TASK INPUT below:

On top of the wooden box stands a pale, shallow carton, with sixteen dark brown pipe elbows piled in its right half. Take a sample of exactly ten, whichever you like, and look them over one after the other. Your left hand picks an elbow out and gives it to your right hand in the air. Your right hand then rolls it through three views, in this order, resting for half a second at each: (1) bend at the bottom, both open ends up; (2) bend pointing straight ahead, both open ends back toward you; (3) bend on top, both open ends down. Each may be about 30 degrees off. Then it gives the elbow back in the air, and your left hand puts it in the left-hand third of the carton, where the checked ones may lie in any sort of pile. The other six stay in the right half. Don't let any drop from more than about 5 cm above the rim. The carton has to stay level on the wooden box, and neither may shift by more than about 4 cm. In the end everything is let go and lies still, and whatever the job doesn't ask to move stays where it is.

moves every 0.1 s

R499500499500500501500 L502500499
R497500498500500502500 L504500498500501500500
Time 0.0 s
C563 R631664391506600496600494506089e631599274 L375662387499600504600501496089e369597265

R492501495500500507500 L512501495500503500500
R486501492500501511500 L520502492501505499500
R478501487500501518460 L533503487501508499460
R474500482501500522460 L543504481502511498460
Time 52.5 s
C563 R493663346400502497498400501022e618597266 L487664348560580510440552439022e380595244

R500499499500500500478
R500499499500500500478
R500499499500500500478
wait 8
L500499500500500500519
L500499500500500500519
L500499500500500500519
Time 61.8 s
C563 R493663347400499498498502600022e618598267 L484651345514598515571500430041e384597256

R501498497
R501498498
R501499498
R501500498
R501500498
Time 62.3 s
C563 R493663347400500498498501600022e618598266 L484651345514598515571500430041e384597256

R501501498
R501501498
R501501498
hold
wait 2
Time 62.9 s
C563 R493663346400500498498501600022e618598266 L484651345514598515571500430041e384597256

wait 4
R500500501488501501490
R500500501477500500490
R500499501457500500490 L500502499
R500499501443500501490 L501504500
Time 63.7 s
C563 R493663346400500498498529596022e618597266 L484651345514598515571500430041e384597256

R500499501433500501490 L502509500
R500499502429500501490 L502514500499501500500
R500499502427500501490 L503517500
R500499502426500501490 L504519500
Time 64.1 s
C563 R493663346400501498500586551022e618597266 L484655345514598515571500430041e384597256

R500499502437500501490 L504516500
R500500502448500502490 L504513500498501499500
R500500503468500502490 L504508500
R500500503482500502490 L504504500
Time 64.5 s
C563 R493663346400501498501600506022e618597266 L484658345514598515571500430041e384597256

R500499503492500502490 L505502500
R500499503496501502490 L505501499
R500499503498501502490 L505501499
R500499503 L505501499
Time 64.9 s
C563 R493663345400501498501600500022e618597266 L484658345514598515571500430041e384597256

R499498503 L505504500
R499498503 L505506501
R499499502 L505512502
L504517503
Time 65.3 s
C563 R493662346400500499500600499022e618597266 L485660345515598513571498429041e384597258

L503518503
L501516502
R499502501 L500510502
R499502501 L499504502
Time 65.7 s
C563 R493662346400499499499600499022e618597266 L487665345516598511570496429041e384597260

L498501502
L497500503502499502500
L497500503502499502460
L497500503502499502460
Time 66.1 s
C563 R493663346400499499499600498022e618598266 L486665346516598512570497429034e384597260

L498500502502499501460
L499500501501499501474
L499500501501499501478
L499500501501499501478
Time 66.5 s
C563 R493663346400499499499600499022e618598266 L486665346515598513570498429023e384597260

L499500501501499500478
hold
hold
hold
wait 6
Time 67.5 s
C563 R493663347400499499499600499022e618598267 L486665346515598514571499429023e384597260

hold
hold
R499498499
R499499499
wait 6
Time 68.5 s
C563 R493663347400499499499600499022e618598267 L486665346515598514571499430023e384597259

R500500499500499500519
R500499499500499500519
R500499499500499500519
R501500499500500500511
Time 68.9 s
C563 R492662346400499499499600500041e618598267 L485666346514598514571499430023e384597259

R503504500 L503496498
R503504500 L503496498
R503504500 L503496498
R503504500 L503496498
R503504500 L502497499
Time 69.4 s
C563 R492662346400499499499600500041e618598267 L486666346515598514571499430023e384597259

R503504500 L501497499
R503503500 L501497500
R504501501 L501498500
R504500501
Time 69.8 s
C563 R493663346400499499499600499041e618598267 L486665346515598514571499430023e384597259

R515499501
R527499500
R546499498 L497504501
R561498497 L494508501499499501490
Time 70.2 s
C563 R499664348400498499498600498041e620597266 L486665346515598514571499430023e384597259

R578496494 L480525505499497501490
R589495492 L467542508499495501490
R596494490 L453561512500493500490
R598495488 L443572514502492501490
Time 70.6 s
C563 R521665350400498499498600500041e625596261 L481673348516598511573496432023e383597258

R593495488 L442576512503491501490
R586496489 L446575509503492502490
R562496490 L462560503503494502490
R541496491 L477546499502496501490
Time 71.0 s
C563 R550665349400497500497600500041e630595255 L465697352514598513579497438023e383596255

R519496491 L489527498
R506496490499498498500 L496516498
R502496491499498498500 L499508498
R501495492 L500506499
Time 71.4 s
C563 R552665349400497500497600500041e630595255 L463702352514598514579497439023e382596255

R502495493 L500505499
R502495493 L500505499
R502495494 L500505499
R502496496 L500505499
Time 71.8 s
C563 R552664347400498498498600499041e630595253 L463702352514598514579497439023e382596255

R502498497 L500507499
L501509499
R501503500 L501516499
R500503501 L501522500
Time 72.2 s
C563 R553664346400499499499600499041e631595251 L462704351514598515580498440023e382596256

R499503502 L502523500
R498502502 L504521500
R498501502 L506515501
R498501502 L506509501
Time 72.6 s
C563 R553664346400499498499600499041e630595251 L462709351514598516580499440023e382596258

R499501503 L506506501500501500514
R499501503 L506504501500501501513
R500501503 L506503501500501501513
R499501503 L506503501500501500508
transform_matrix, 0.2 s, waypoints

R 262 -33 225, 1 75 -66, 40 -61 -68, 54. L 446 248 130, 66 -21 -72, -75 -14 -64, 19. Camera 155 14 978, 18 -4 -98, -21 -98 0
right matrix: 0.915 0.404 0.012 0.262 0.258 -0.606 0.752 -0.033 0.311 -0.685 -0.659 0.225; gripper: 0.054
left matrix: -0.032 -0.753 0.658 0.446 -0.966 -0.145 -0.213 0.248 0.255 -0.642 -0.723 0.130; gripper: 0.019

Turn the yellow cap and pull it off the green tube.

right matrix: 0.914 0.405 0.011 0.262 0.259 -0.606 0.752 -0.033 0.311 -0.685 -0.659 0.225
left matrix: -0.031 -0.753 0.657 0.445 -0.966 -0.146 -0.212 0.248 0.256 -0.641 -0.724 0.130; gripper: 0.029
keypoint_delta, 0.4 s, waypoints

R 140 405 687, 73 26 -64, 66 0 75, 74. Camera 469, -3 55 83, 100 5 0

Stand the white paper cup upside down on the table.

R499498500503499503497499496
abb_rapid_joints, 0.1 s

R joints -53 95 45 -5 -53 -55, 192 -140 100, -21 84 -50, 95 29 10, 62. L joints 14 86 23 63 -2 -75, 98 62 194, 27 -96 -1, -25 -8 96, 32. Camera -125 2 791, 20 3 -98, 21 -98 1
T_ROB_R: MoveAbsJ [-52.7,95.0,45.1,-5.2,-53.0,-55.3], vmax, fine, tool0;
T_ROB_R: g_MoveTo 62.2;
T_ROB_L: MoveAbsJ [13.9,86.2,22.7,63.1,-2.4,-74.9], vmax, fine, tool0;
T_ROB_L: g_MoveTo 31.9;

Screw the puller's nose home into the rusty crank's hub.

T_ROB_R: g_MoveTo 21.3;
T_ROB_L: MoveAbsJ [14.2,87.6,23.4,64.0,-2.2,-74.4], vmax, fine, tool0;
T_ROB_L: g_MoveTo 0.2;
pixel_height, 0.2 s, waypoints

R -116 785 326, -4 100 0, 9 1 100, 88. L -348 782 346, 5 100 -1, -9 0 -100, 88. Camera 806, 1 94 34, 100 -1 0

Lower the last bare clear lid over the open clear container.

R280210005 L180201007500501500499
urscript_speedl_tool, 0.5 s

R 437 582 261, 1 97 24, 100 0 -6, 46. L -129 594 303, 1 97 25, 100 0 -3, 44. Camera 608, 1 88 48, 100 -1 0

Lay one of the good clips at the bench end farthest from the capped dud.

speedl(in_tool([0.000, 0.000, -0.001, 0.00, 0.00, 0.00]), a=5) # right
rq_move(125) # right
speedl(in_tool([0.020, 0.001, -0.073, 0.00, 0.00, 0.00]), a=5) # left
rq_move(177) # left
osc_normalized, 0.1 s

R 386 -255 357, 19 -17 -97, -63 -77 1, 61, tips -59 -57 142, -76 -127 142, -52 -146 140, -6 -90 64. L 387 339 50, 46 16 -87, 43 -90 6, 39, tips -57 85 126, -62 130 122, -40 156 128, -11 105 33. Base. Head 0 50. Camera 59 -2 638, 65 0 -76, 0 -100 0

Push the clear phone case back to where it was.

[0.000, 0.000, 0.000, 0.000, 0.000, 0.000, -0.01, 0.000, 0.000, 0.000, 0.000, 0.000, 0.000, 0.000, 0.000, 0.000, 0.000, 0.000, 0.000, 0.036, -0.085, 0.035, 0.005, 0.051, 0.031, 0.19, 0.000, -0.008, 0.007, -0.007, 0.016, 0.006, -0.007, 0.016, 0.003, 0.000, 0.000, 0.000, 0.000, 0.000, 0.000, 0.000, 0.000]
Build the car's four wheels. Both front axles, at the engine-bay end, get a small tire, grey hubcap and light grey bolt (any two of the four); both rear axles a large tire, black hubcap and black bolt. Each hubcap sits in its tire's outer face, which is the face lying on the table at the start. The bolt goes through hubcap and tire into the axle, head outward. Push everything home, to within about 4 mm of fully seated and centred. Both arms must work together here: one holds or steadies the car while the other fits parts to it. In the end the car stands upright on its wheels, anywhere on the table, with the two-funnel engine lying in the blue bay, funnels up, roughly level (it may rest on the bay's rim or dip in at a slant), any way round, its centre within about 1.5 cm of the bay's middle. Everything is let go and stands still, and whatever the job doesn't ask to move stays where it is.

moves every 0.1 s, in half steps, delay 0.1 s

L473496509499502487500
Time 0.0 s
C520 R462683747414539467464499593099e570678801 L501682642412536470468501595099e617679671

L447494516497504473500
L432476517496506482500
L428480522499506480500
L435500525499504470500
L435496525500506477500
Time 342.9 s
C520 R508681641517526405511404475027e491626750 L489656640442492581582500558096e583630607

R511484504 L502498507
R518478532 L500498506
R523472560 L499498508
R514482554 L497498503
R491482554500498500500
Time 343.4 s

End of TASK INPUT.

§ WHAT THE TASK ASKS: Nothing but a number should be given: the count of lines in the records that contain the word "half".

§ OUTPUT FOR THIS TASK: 2